The Eagle, A Fable
by Lyndon Perry
It was raining in the forest. It had been raining for days, and all the birds and animals were drenched. The eagle, too, was drenched, and his spirit dampened as well, for his mate lay with a chill, a victim of the constant rain. He could not keep her dry, and so looked on with despair as her life slowly drained away. His tears mingled with the rain when she died.
It was raining in the forest. The eagle could not stand the rain. It brought back memories too painful for him to bear. He rose up from the trees, hoping in flight to escape his thoughts. Higher and higher he climbed until finally he broke through the dark clouds into the dazzling sunlight that shone above the despair. As the warm sun dried his wings, he suddenly realized that the healing sun had been there all the time his mate had needed it. The pain of knowledge learned too late was more than he could bear, and there were tears for the sun to dry.
|Image by Sven Lachmann from Pixabay.|
It was raining in the forest.
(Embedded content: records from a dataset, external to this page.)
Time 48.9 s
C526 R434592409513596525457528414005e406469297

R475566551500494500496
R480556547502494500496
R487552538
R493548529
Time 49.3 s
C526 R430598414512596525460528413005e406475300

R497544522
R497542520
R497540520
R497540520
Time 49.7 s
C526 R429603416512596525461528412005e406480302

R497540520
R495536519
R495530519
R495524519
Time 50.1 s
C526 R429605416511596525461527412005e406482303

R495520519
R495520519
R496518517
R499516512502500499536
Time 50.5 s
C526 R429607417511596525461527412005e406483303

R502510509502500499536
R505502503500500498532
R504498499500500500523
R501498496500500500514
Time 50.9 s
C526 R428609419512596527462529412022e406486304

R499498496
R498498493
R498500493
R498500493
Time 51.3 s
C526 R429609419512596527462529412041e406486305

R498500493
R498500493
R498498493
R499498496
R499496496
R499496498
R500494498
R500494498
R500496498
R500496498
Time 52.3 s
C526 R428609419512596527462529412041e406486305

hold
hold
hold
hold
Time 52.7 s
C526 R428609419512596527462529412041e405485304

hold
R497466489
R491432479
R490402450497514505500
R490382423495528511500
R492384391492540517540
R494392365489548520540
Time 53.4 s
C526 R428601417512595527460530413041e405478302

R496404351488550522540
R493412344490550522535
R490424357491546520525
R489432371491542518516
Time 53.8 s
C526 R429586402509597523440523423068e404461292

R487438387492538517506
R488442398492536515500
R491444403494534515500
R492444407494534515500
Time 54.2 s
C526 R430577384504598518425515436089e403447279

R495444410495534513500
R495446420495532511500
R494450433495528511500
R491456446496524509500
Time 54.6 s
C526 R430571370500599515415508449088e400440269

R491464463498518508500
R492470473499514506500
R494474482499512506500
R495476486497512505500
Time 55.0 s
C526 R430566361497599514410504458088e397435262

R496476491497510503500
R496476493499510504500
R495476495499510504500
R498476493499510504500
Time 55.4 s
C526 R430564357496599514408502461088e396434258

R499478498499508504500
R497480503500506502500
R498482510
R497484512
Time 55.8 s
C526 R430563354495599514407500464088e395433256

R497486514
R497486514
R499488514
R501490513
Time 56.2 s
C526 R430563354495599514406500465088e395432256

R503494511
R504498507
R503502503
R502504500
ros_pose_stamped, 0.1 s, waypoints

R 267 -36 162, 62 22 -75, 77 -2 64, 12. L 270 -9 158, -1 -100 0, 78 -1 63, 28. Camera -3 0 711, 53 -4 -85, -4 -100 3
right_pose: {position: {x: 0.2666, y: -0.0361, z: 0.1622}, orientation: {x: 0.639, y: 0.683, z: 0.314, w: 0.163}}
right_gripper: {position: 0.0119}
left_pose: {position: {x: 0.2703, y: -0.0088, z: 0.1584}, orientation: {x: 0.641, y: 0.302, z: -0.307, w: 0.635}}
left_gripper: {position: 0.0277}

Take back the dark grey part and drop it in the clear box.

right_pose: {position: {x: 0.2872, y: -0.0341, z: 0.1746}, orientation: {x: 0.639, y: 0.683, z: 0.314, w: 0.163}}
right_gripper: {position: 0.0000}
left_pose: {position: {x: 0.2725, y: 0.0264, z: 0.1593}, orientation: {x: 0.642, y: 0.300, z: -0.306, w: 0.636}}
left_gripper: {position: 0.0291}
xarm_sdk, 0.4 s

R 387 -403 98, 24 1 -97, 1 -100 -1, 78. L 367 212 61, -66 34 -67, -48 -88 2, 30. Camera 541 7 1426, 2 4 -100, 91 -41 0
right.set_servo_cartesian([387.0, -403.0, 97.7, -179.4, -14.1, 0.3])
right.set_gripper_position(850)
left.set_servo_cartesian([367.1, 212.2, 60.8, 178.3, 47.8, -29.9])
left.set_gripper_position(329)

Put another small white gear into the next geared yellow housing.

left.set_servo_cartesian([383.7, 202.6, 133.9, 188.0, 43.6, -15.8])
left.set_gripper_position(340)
It had been raining for days, and all the birds and animals were drenched. The rabbit, too, was drenched, and her spirit dampened as well, for her child lay with a chill, a victim of the constant rain. She poured out her sad tale to all who would listen, but the other creatures, too, were victims of the rain, and none could help.
An eagle happened by, and the rabbit began to tell her tale to him. She'd hardly started her story when the eagle suddenly lifted the rabbit's dying child onto his wings and began to circle quickly up into the dark and stormy clouds on an errand he did not take time to explain.